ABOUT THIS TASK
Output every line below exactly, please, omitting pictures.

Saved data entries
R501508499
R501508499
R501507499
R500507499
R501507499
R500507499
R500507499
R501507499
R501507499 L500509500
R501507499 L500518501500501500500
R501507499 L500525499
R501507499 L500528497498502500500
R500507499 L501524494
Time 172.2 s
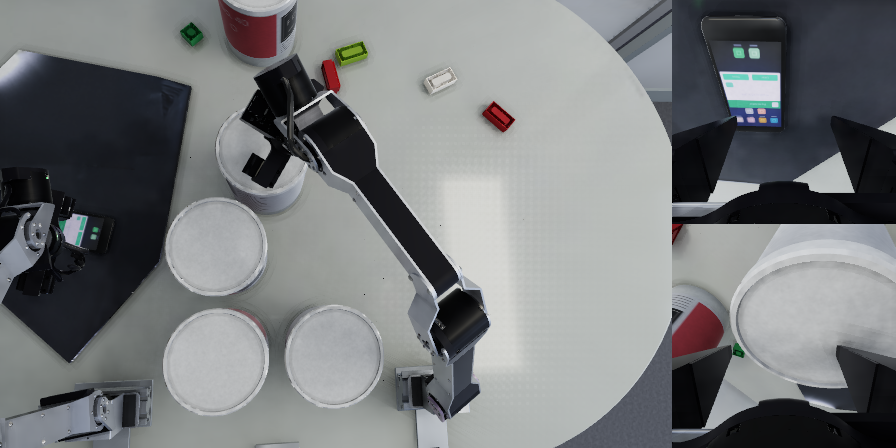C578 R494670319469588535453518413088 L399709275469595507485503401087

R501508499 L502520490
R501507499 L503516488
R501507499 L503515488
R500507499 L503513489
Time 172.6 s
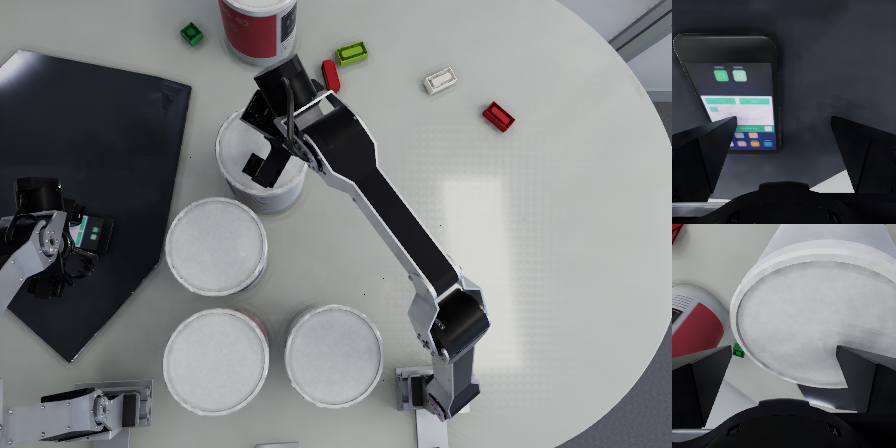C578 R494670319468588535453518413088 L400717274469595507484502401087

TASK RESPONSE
R501508499
R501508499
R501507499
R500507499
R501507499
R500507499
R500507499
R501507499
R501507499 L500509500
R501507499 L500518501500501500500
R501507499 L500525499
R501507499 L500528497498502500500
R500507499 L501524494
Time 172.2 s
C578 R494670319469588535453518413088 L399709275469595507485503401087

R501508499 L502520490
R501507499 L503516488
R501507499 L503515488
R500507499 L503513489
Time 172.6 s
C578 R494670319468588535453518413088 L400717274469595507484502401087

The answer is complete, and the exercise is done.